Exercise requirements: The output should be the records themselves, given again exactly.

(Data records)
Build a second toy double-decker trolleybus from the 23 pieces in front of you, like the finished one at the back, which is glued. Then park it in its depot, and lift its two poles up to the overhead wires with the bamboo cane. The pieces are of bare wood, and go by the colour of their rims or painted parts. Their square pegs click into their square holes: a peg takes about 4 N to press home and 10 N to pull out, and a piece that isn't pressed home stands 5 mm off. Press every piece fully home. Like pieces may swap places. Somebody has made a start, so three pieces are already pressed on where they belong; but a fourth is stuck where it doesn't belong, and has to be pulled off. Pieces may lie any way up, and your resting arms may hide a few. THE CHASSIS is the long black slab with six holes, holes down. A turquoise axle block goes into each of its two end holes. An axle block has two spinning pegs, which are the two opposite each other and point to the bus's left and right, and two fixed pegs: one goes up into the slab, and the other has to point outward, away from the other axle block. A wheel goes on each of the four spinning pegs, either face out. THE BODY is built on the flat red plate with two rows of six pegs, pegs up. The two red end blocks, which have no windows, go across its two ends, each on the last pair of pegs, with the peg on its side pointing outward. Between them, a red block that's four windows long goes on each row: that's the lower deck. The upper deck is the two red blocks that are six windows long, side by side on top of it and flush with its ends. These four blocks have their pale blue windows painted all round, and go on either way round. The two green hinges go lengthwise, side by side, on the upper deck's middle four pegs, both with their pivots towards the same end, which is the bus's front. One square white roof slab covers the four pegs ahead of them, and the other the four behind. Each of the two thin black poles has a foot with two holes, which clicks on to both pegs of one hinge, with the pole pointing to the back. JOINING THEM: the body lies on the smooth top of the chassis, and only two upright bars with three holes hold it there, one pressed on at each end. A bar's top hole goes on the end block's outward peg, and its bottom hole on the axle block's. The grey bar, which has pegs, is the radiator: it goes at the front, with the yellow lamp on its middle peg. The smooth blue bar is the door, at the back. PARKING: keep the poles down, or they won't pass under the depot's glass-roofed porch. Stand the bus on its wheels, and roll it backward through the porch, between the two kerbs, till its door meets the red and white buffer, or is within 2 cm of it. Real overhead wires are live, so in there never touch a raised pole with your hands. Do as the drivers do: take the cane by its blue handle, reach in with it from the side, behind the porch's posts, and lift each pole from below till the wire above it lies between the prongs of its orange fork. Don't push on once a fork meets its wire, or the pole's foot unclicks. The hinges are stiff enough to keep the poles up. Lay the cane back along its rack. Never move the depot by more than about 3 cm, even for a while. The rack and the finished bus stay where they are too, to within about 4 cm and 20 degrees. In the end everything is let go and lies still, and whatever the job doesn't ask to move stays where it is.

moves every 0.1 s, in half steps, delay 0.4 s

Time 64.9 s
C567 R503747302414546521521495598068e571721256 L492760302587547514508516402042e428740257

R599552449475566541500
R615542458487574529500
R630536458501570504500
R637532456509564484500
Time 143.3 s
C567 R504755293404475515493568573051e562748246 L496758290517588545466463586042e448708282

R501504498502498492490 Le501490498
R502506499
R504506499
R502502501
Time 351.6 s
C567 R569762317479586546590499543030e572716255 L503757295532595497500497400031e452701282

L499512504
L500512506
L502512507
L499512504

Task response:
Build a second toy double-decker trolleybus from the 23 pieces in front of you, like the finished one at the back, which is glued. Then park it in its depot, and lift its two poles up to the overhead wires with the bamboo cane. The pieces are of bare wood, and go by the colour of their rims or painted parts. Their square pegs click into their square holes: a peg takes about 4 N to press home and 10 N to pull out, and a piece that isn't pressed home stands 5 mm off. Press every piece fully home. Like pieces may swap places. Somebody has made a start, so three pieces are already pressed on where they belong; but a fourth is stuck where it doesn't belong, and has to be pulled off. Pieces may lie any way up, and your resting arms may hide a few. THE CHASSIS is the long black slab with six holes, holes down. A turquoise axle block goes into each of its two end holes. An axle block has two spinning pegs, which are the two opposite each other and point to the bus's left and right, and two fixed pegs: one goes up into the slab, and the other has to point outward, away from the other axle block. A wheel goes on each of the four spinning pegs, either face out. THE BODY is built on the flat red plate with two rows of six pegs, pegs up. The two red end blocks, which have no windows, go across its two ends, each on the last pair of pegs, with the peg on its side pointing outward. Between them, a red block that's four windows long goes on each row: that's the lower deck. The upper deck is the two red blocks that are six windows long, side by side on top of it and flush with its ends. These four blocks have their pale blue windows painted all round, and go on either way round. The two green hinges go lengthwise, side by side, on the upper deck's middle four pegs, both with their pivots towards the same end, which is the bus's front. One square white roof slab covers the four pegs ahead of them, and the other the four behind. Each of the two thin black poles has a foot with two holes, which clicks on to both pegs of one hinge, with the pole pointing to the back. JOINING THEM: the body lies on the smooth top of the chassis, and only two upright bars with three holes hold it there, one pressed on at each end. A bar's top hole goes on the end block's outward peg, and its bottom hole on the axle block's. The grey bar, which has pegs, is the radiator: it goes at the front, with the yellow lamp on its middle peg. The smooth blue bar is the door, at the back. PARKING: keep the poles down, or they won't pass under the depot's glass-roofed porch. Stand the bus on its wheels, and roll it backward through the porch, between the two kerbs, till its door meets the red and white buffer, or is within 2 cm of it. Real overhead wires are live, so in there never touch a raised pole with your hands. Do as the drivers do: take the cane by its blue handle, reach in with it from the side, behind the porch's posts, and lift each pole from below till the wire above it lies between the prongs of its orange fork. Don't push on once a fork meets its wire, or the pole's foot unclicks. The hinges are stiff enough to keep the poles up. Lay the cane back along its rack. Never move the depot by more than about 3 cm, even for a while. The rack and the finished bus stay where they are too, to within about 4 cm and 20 degrees. In the end everything is let go and lies still, and whatever the job doesn't ask to move stays where it is.

moves every 0.1 s, in half steps, delay 0.4 s

Time 64.9 s
C567 R503747302414546521521495598068e571721256 L492760302587547514508516402042e428740257

R599552449475566541500
R615542458487574529500
R630536458501570504500
R637532456509564484500
Time 143.3 s
C567 R504755293404475515493568573051e562748246 L496758290517588545466463586042e448708282

R501504498502498492490 Le501490498
R502506499
R504506499
R502502501
Time 351.6 s
C567 R569762317479586546590499543030e572716255 L503757295532595497500497400031e452701282

L499512504
L500512506
L502512507
L499512504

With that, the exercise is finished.